Accuracy quantifies a model’s overall performance and its ability to correctly predict labels. Precision assesses prediction accuracy by comparing the total number of predicted images in a soybean leaf disease category with the accurately predicted images in that category, as per the following equation. Recall evaluates the proportion of correctly predicted images in a soybean disease category compared to all actual observations. Finally, the F1 score combines recall and precision into a single metric for performance evaluation.
In this work, we report the outcomes acquired from the training and validation processes utilizing the entire dataset. This analysis primarily examines the results obtained from training with the enhanced dataset, as it acknowledges the capacity of convolutional networks to efficiently acquire features when exposed to larger datasets. Fig 4 (a) and 4 (b) illustrate the comparison of accuracy and loss throughout both the training and validation periods. The training phase reached an accuracy rate of 97.64% after 150 epochs. This implies that additional rounds have the potential to improve the accuracy of the data using the study methodology. Significantly, as the time of training grows, the number of epochs correspondingly increases.

Fig 4: Training and validation (a) accuracy and (b) loss after 150 epochs.



In addition, each class was subjected to an individual assessment to determine the efficacy and confidence rating of the trained model. Fig 5 exhibits a collection of photos illustrating both real and predicted diseases. The results show a high level of confidence and accuracy in the predictions.

Fig 5: The disease type and the level of confidence in recognizing the image within the dataset.


       
The confusion matrix represents the relationship between predicted classes and actual classes. The columns represent the predicted classes, while the rows represent the actual classes. It provides a visual depiction of the expected classification results. True positives are located on the diagonal of the matrix, whereas false negatives occupy the rest of the matrix. The confusion matrix in Fig 6 illustrates the classification of soybean leaf diseases into the categories of Caterpillar, Diabrotica Speciosa and Healthy.

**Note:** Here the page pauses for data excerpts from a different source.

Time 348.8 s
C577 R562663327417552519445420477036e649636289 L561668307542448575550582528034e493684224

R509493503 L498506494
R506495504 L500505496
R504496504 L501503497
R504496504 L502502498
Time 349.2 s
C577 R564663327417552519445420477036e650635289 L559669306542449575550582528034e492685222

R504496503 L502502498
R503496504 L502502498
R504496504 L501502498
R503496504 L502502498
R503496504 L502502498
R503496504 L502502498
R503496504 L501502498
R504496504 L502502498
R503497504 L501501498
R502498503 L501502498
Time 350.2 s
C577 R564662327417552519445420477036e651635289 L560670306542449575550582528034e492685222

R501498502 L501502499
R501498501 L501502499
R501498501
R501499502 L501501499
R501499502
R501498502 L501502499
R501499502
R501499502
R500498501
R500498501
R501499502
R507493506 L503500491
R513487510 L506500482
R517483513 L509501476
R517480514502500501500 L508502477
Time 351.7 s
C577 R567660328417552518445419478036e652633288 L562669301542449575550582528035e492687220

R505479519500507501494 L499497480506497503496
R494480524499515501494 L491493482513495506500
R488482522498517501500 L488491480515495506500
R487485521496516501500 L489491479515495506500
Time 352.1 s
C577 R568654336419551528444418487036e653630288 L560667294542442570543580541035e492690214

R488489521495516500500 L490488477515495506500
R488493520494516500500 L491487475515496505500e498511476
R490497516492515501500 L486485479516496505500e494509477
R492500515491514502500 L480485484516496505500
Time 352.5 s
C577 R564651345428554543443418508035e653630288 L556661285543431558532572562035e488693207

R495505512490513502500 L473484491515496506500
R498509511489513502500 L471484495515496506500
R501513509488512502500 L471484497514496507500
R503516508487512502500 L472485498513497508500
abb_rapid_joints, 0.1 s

Fig 6: Confusion matrix of soybean leaf disease.


       
The categorization report includes three classifications, namely Caterpillar, Diabrotica Speciosa and Healthy, which are used to assess the machine learning model’s performance. The model demonstrates good predictive power, as seen by high precision scores ranging from 0.87 to 0.98. These numbers accurately reflect the model’s accuracy in making positive predictions for each class. In addition, the model routinely achieves high recall values, ranging from 0.92 to 0.96, which demonstrates its effective ability to accurately identify real positive events. The F1-Scores, which balance precision and recall, are particularly noteworthy. They vary from 0.91 to 0.95 across courses, as seen in Table 2.

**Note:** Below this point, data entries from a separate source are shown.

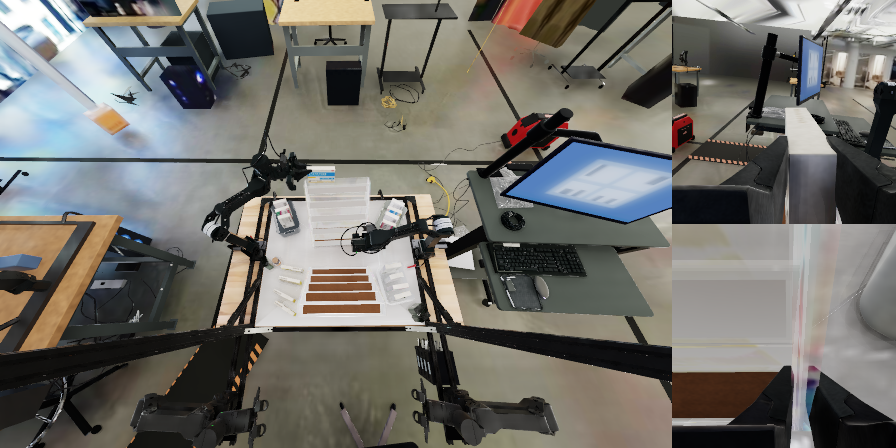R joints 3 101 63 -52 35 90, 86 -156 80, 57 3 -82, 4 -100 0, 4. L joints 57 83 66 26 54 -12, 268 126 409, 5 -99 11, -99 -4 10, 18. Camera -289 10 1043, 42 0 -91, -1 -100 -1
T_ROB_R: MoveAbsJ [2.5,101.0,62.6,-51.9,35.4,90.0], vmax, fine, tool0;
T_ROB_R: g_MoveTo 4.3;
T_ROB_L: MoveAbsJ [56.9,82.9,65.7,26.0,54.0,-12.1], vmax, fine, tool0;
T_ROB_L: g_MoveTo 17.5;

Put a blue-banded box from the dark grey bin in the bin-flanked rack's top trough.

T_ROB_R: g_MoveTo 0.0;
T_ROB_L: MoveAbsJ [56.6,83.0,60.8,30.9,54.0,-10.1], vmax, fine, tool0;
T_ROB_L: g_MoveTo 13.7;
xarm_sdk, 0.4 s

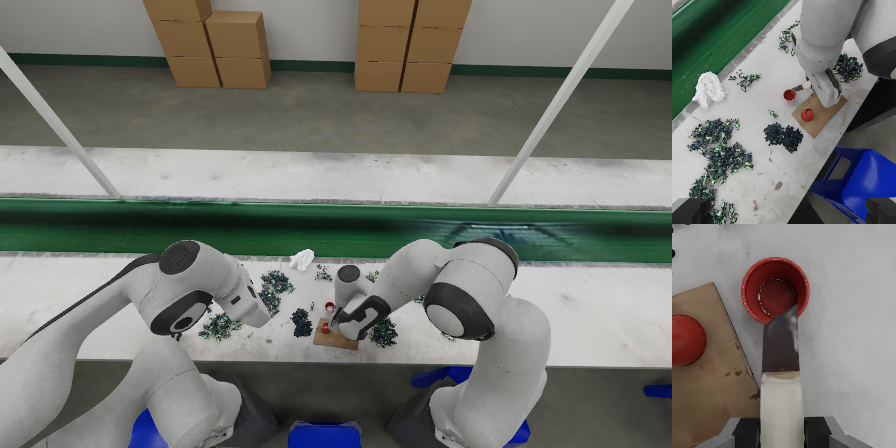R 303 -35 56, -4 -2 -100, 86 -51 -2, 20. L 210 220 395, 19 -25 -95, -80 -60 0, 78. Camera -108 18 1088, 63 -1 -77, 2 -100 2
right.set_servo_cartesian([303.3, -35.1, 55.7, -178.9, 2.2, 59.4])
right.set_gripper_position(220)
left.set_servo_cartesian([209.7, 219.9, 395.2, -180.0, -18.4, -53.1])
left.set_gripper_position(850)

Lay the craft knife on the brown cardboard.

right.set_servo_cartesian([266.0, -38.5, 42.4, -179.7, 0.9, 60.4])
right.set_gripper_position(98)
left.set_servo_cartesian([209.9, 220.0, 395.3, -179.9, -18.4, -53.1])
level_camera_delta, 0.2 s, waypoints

Table 2: classification accuracies, precision, F1-score and support.


       
The overall total accuracy rate of the model is 94.04%, that indicates its significant precision in identifying situations. Furthermore, the model’s efficacy is strengthened by the macro and weighted average metrics, which exhibit equitable performance across classes while taking into account possible class imbalances. 

We have compared several studies that examined deep learning models to help categorise diseases in soybean leaves Fig 7. Wu et al., (2023) introduced the Enhanced ConvNeXt model and it had an accuracy rate of 85.42%. Conversely, Wu et al., (2019) enhanced ResNet’s performance and attained a higher accuracy rate of 94.29%. S. Dixit et al., (2023) evaluated the performance levels of several models in their investigation, including CNN (83.9%), ResNet-V2 (93.01%) and KNN (71.98%). Bag et al., (2023) developed a Deep Belief Network that demonstrated its extraordinary capacity for identifying diseases by achieving an amazing detection rate of 99%. Karlekar and Seal (2020) achieved an excellent accuracy rate of 98.14% by successfully deploying a Convolutional Neural Network (CNN) called SoyNet. This result highlights the network’s excellent ability to diagnose diseases properly. In contrast, this work demonstrated good performance in comparison to the other models studied, achieving a 94% accuracy rate with the application of a Sequential CNN approach. Hence, the Sequential CNN turns out to be a strong tool for real-world use, allowing fast and precise identification of soybean leaf diseases that are important for good farming management.

Fig 7: Comparison of presented work with existing literature.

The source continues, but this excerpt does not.